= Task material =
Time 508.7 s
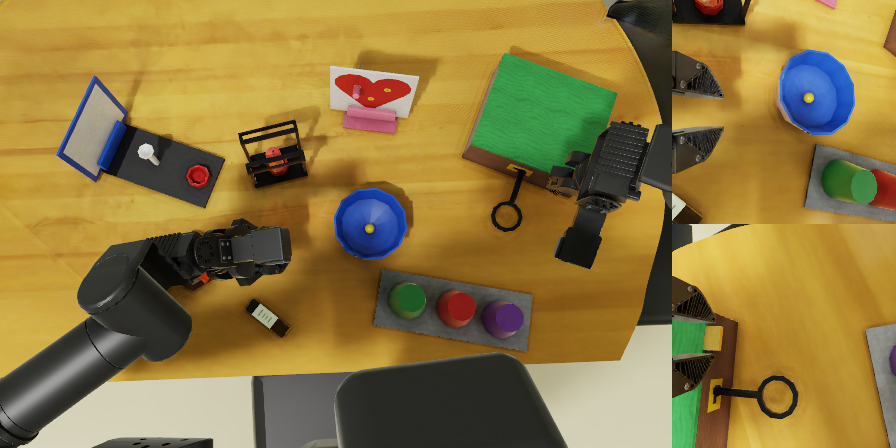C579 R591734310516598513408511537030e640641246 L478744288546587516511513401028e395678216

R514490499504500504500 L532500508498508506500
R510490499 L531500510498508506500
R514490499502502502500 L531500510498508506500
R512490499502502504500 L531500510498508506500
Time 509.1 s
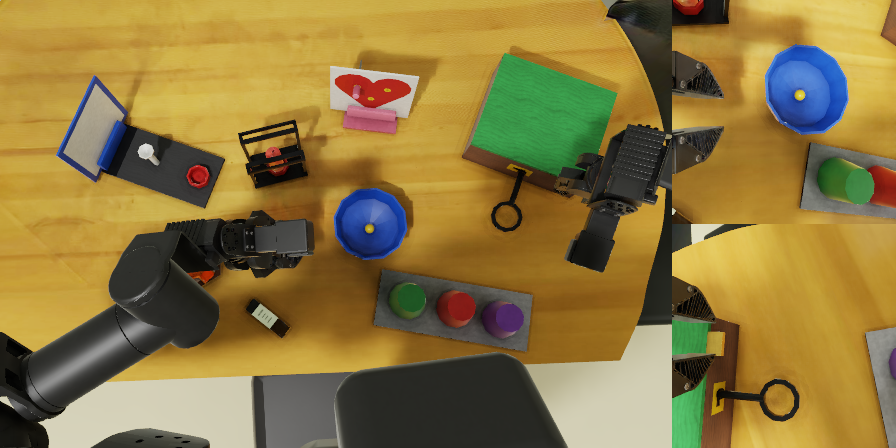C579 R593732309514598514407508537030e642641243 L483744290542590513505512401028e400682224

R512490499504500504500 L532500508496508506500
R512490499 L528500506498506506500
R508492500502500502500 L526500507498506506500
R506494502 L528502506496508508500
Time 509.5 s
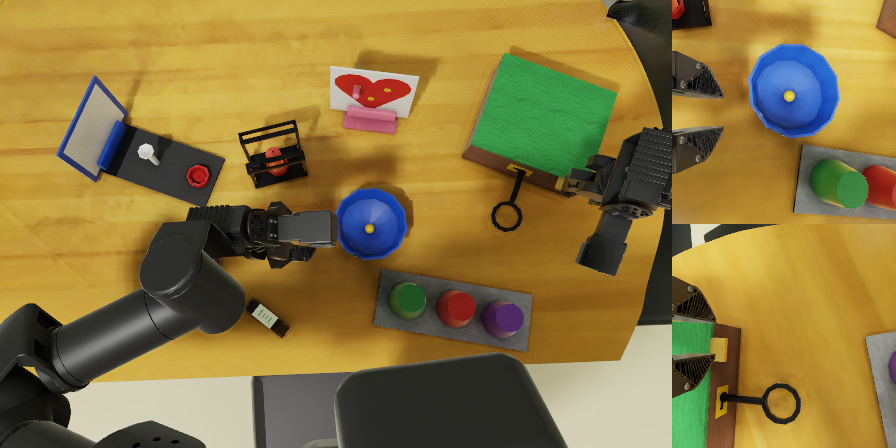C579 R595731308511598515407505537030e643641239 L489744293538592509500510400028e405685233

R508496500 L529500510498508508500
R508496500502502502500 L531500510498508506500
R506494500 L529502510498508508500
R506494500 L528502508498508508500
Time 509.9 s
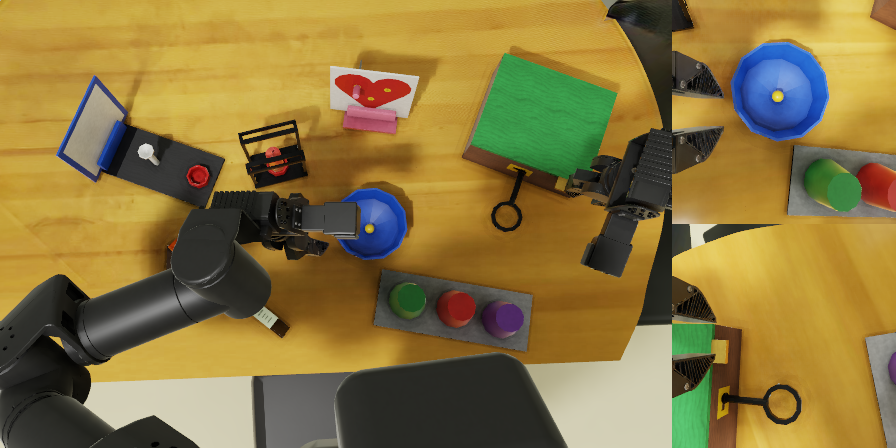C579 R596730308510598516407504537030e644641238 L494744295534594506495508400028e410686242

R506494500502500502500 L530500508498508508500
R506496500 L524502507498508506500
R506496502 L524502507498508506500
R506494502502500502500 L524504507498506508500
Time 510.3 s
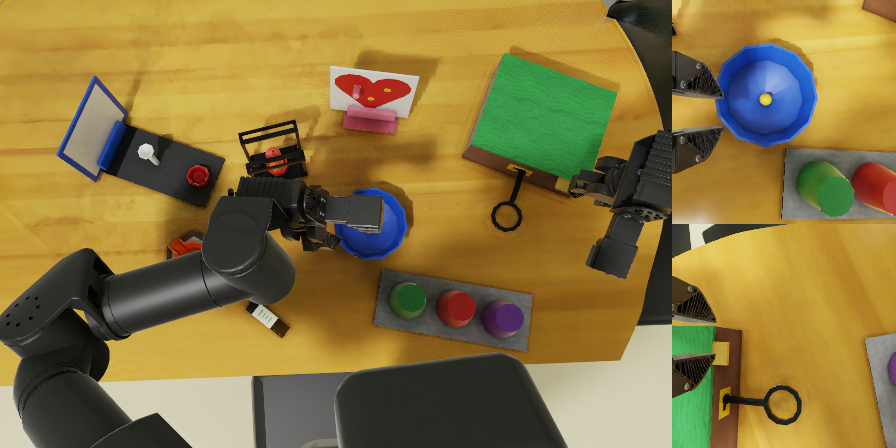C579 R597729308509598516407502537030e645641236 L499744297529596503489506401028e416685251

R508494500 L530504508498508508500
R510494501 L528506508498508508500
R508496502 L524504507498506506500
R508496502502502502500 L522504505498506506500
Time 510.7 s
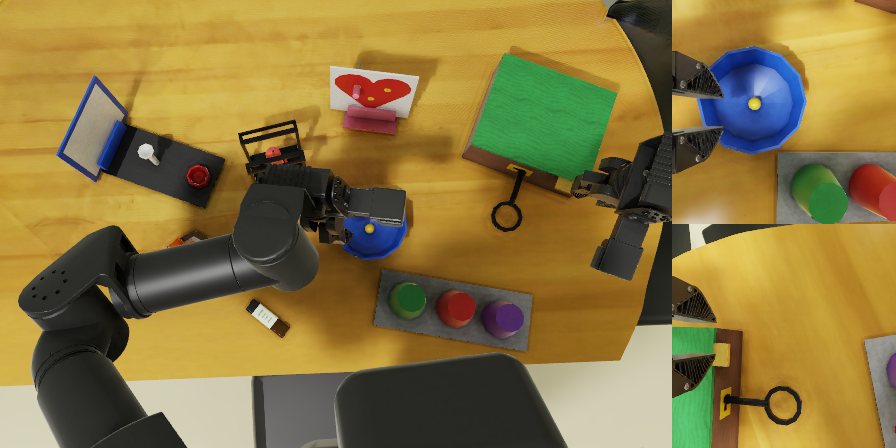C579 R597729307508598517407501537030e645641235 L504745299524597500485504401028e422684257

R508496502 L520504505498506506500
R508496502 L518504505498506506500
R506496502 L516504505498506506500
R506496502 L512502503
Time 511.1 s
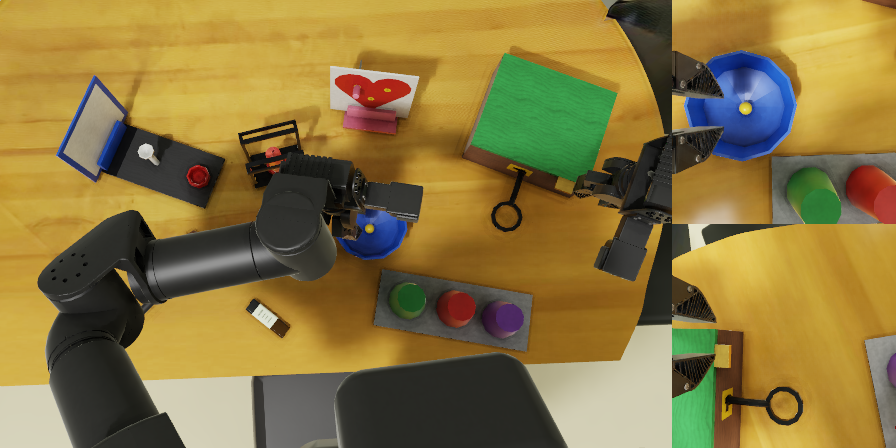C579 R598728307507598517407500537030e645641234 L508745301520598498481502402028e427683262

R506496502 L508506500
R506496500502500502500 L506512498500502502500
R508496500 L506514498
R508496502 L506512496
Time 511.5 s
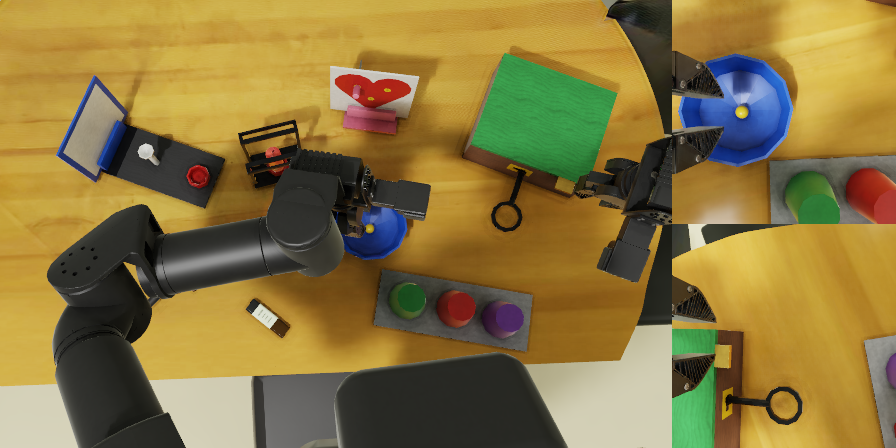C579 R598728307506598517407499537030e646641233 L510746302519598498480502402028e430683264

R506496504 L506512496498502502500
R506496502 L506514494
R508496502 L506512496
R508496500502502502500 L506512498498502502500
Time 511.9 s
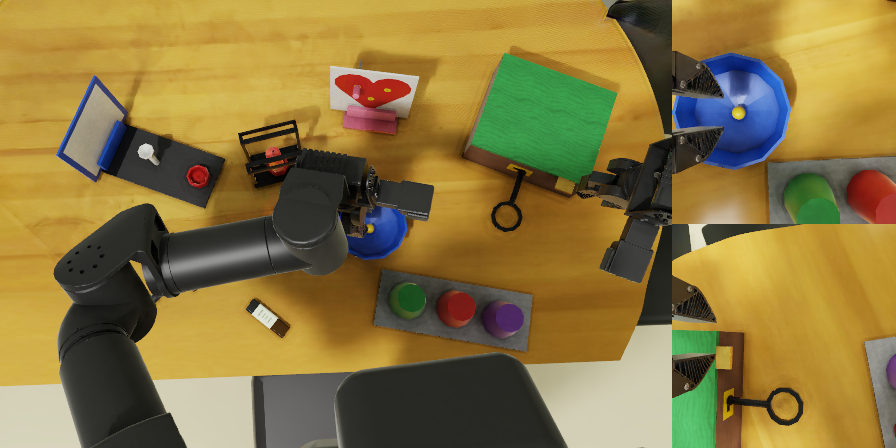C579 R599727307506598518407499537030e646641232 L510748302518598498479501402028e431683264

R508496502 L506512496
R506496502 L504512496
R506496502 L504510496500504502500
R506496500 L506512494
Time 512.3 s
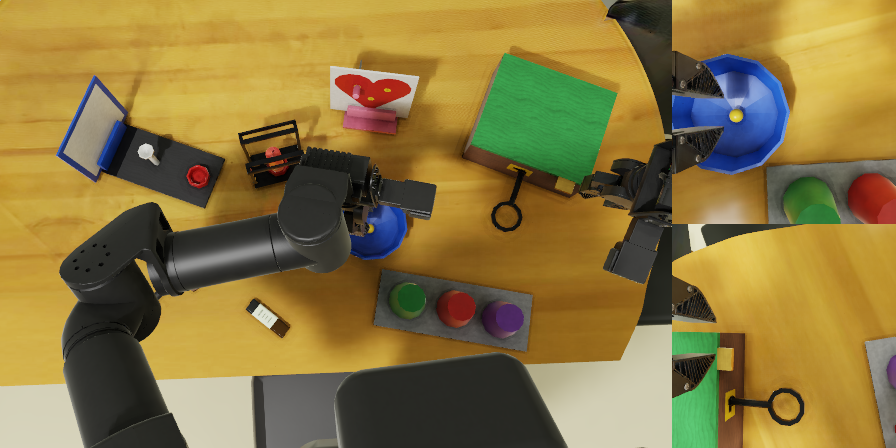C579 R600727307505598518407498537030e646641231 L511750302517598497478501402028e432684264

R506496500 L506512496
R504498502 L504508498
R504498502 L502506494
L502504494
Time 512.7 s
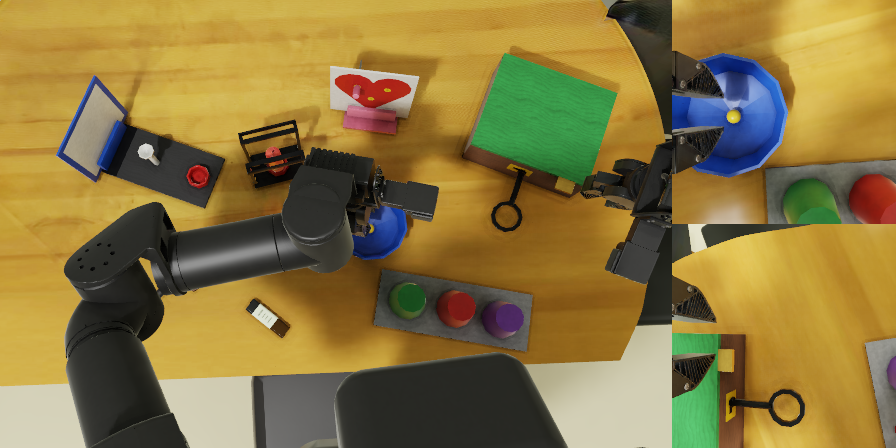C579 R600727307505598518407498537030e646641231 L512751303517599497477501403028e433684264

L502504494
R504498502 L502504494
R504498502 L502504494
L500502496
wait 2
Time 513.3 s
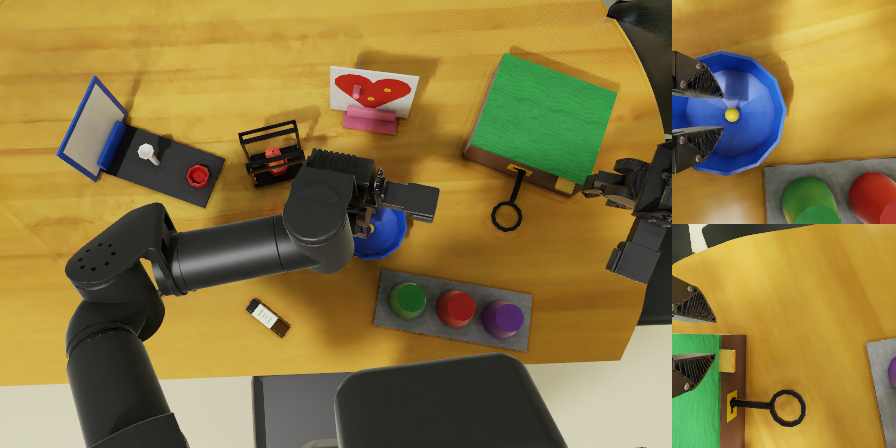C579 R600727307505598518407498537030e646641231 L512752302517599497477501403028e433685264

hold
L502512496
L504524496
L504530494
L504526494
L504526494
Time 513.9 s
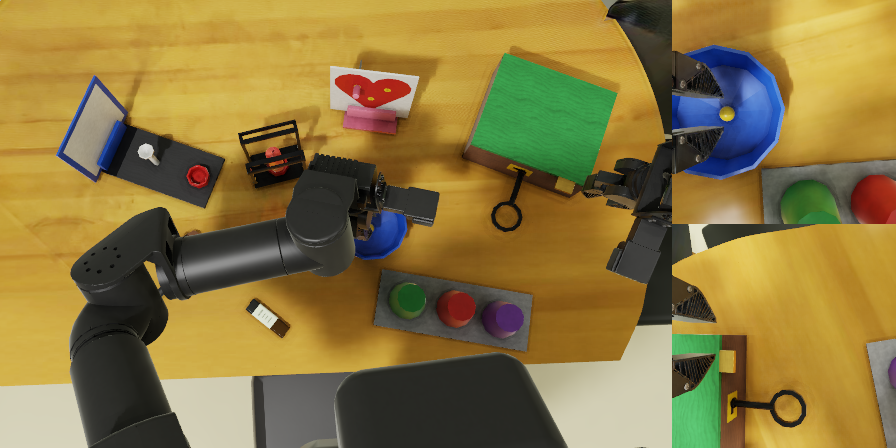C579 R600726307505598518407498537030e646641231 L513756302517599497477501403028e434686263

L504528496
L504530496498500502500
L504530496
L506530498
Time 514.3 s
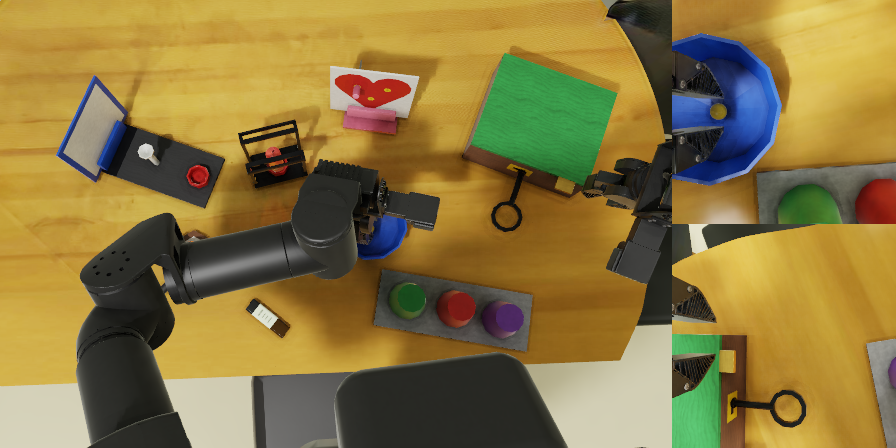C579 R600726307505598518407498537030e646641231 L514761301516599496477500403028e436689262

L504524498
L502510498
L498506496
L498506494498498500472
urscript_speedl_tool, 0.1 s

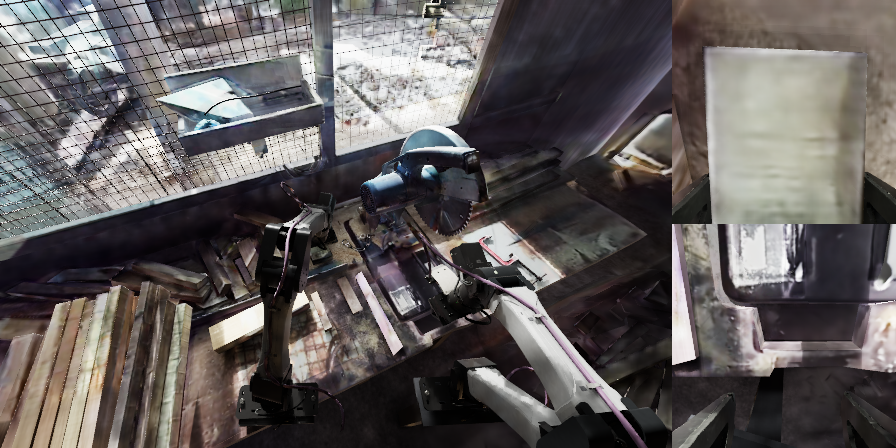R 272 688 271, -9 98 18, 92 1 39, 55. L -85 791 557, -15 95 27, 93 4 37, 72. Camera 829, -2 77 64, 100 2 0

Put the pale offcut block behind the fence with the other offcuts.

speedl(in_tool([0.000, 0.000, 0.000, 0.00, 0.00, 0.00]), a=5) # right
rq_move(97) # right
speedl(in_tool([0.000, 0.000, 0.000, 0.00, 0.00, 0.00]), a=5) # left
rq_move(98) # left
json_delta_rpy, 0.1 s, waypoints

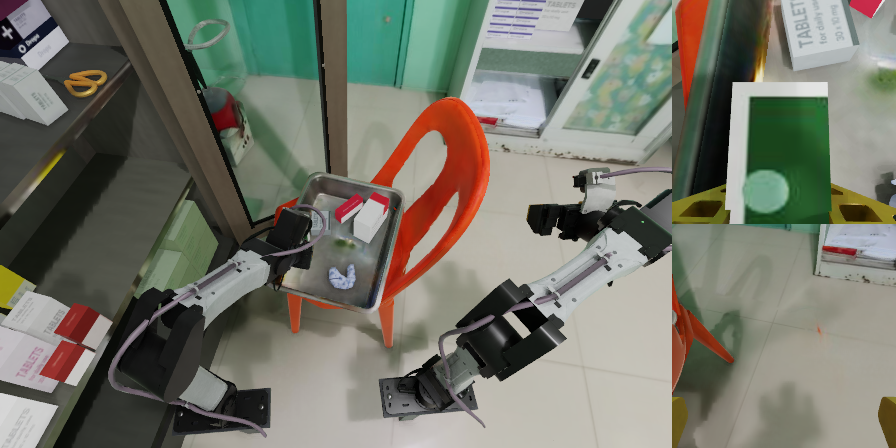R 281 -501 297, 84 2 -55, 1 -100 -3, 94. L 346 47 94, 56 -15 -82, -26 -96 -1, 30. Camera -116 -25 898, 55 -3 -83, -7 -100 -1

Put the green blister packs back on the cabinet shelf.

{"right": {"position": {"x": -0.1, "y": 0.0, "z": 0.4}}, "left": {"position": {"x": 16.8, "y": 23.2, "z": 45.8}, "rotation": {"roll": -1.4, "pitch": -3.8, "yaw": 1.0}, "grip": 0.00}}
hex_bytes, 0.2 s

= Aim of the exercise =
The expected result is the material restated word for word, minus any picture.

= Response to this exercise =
Time 508.7 s
C579 R591734310516598513408511537030e640641246 L478744288546587516511513401028e395678216

R514490499504500504500 L532500508498508506500
R510490499 L531500510498508506500
R514490499502502502500 L531500510498508506500
R512490499502502504500 L531500510498508506500
Time 509.1 s
C579 R593732309514598514407508537030e642641243 L483744290542590513505512401028e400682224

R512490499504500504500 L532500508496508506500
R512490499 L528500506498506506500
R508492500502500502500 L526500507498506506500
R506494502 L528502506496508508500
Time 509.5 s
C579 R595731308511598515407505537030e643641239 L489744293538592509500510400028e405685233

R508496500 L529500510498508508500
R508496500502502502500 L531500510498508506500
R506494500 L529502510498508508500
R506494500 L528502508498508508500
Time 509.9 s
C579 R596730308510598516407504537030e644641238 L494744295534594506495508400028e410686242

R506494500502500502500 L530500508498508508500
R506496500 L524502507498508506500
R506496502 L524502507498508506500
R506494502502500502500 L524504507498506508500
Time 510.3 s
C579 R597729308509598516407502537030e645641236 L499744297529596503489506401028e416685251

R508494500 L530504508498508508500
R510494501 L528506508498508508500
R508496502 L524504507498506506500
R508496502502502502500 L522504505498506506500
Time 510.7 s
C579 R597729307508598517407501537030e645641235 L504745299524597500485504401028e422684257

R508496502 L520504505498506506500
R508496502 L518504505498506506500
R506496502 L516504505498506506500
R506496502 L512502503
Time 511.1 s
C579 R598728307507598517407500537030e645641234 L508745301520598498481502402028e427683262

R506496502 L508506500
R506496500502500502500 L506512498500502502500
R508496500 L506514498
R508496502 L506512496
Time 511.5 s
C579 R598728307506598517407499537030e646641233 L510746302519598498480502402028e430683264

R506496504 L506512496498502502500
R506496502 L506514494
R508496502 L506512496
R508496500502502502500 L506512498498502502500
Time 511.9 s
C579 R599727307506598518407499537030e646641232 L510748302518598498479501402028e431683264

R508496502 L506512496
R506496502 L504512496
R506496502 L504510496500504502500
R506496500 L506512494
Time 512.3 s
C579 R600727307505598518407498537030e646641231 L511750302517598497478501402028e432684264

R506496500 L506512496
R504498502 L504508498
R504498502 L502506494
L502504494
Time 512.7 s
C579 R600727307505598518407498537030e646641231 L512751303517599497477501403028e433684264

L502504494
R504498502 L502504494
R504498502 L502504494
L500502496
wait 2
Time 513.3 s
C579 R600727307505598518407498537030e646641231 L512752302517599497477501403028e433685264

hold
L502512496
L504524496
L504530494
L504526494
L504526494
Time 513.9 s
C579 R600726307505598518407498537030e646641231 L513756302517599497477501403028e434686263

L504528496
L504530496498500502500
L504530496
L506530498
Time 514.3 s
C579 R600726307505598518407498537030e646641231 L514761301516599496477500403028e436689262

L504524498
L502510498
L498506496
L498506494498498500472
urscript_speedl_tool, 0.1 s

R 272 688 271, -9 98 18, 92 1 39, 55. L -85 791 557, -15 95 27, 93 4 37, 72. Camera 829, -2 77 64, 100 2 0

Put the pale offcut block behind the fence with the other offcuts.

speedl(in_tool([0.000, 0.000, 0.000, 0.00, 0.00, 0.00]), a=5) # right
rq_move(97) # right
speedl(in_tool([0.000, 0.000, 0.000, 0.00, 0.00, 0.00]), a=5) # left
rq_move(98) # left
json_delta_rpy, 0.1 s, waypoints

R 281 -501 297, 84 2 -55, 1 -100 -3, 94. L 346 47 94, 56 -15 -82, -26 -96 -1, 30. Camera -116 -25 898, 55 -3 -83, -7 -100 -1

Put the green blister packs back on the cabinet shelf.

{"right": {"position": {"x": -0.1, "y": 0.0, "z": 0.4}}, "left": {"position": {"x": 16.8, "y": 23.2, "z": 45.8}, "rotation": {"roll": -1.4, "pitch": -3.8, "yaw": 1.0}, "grip": 0.00}}
hex_bytes, 0.2 s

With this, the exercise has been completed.